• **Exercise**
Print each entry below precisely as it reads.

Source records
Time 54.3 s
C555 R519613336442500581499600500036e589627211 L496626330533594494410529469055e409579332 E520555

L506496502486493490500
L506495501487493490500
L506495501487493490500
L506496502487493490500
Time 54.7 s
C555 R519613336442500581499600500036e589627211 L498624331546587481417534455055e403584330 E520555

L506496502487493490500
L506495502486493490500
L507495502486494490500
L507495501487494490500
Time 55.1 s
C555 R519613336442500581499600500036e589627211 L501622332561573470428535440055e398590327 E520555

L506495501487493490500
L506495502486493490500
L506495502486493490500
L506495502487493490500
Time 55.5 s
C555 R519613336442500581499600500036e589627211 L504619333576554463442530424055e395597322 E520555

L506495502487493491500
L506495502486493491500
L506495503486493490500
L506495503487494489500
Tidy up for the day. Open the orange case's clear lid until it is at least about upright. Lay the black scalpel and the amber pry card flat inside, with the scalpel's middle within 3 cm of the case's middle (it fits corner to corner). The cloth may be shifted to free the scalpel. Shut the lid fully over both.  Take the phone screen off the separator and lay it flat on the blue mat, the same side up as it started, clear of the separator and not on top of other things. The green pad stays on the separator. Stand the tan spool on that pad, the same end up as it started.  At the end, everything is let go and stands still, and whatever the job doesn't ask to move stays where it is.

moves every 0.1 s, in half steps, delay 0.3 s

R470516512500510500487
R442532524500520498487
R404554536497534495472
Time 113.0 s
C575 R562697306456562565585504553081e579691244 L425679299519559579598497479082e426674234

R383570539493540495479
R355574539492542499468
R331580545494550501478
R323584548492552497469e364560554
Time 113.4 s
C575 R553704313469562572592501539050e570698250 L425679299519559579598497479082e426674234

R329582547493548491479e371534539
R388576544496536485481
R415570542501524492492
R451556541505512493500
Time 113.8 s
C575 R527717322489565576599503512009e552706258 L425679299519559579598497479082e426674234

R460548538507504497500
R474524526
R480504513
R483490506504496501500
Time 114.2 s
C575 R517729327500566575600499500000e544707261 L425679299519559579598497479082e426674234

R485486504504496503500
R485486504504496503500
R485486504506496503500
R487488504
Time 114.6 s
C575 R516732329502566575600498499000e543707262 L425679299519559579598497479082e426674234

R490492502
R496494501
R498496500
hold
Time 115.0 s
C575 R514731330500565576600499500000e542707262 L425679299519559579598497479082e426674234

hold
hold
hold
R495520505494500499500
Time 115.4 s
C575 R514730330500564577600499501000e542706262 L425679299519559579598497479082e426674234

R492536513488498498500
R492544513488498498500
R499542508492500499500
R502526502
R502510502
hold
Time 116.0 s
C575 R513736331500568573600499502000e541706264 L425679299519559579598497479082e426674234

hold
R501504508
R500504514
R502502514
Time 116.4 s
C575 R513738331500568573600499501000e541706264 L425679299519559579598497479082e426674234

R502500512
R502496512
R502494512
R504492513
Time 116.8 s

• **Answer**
Time 54.3 s
C555 R519613336442500581499600500036e589627211 L496626330533594494410529469055e409579332 E520555

L506496502486493490500
L506495501487493490500
L506495501487493490500
L506496502487493490500
Time 54.7 s
C555 R519613336442500581499600500036e589627211 L498624331546587481417534455055e403584330 E520555

L506496502487493490500
L506495502486493490500
L507495502486494490500
L507495501487494490500
Time 55.1 s
C555 R519613336442500581499600500036e589627211 L501622332561573470428535440055e398590327 E520555

L506495501487493490500
L506495502486493490500
L506495502486493490500
L506495502487493490500
Time 55.5 s
C555 R519613336442500581499600500036e589627211 L504619333576554463442530424055e395597322 E520555

L506495502487493491500
L506495502486493491500
L506495503486493490500
L506495503487494489500
Tidy up for the day. Open the orange case's clear lid until it is at least about upright. Lay the black scalpel and the amber pry card flat inside, with the scalpel's middle within 3 cm of the case's middle (it fits corner to corner). The cloth may be shifted to free the scalpel. Shut the lid fully over both.  Take the phone screen off the separator and lay it flat on the blue mat, the same side up as it started, clear of the separator and not on top of other things. The green pad stays on the separator. Stand the tan spool on that pad, the same end up as it started.  At the end, everything is let go and stands still, and whatever the job doesn't ask to move stays where it is.

moves every 0.1 s, in half steps, delay 0.3 s

R470516512500510500487
R442532524500520498487
R404554536497534495472
Time 113.0 s
C575 R562697306456562565585504553081e579691244 L425679299519559579598497479082e426674234

R383570539493540495479
R355574539492542499468
R331580545494550501478
R323584548492552497469e364560554
Time 113.4 s
C575 R553704313469562572592501539050e570698250 L425679299519559579598497479082e426674234

R329582547493548491479e371534539
R388576544496536485481
R415570542501524492492
R451556541505512493500
Time 113.8 s
C575 R527717322489565576599503512009e552706258 L425679299519559579598497479082e426674234

R460548538507504497500
R474524526
R480504513
R483490506504496501500
Time 114.2 s
C575 R517729327500566575600499500000e544707261 L425679299519559579598497479082e426674234

R485486504504496503500
R485486504504496503500
R485486504506496503500
R487488504
Time 114.6 s
C575 R516732329502566575600498499000e543707262 L425679299519559579598497479082e426674234

R490492502
R496494501
R498496500
hold
Time 115.0 s
C575 R514731330500565576600499500000e542707262 L425679299519559579598497479082e426674234

hold
hold
hold
R495520505494500499500
Time 115.4 s
C575 R514730330500564577600499501000e542706262 L425679299519559579598497479082e426674234

R492536513488498498500
R492544513488498498500
R499542508492500499500
R502526502
R502510502
hold
Time 116.0 s
C575 R513736331500568573600499502000e541706264 L425679299519559579598497479082e426674234

hold
R501504508
R500504514
R502502514
Time 116.4 s
C575 R513738331500568573600499501000e541706264 L425679299519559579598497479082e426674234

R502500512
R502496512
R502494512
R504492513
Time 116.8 s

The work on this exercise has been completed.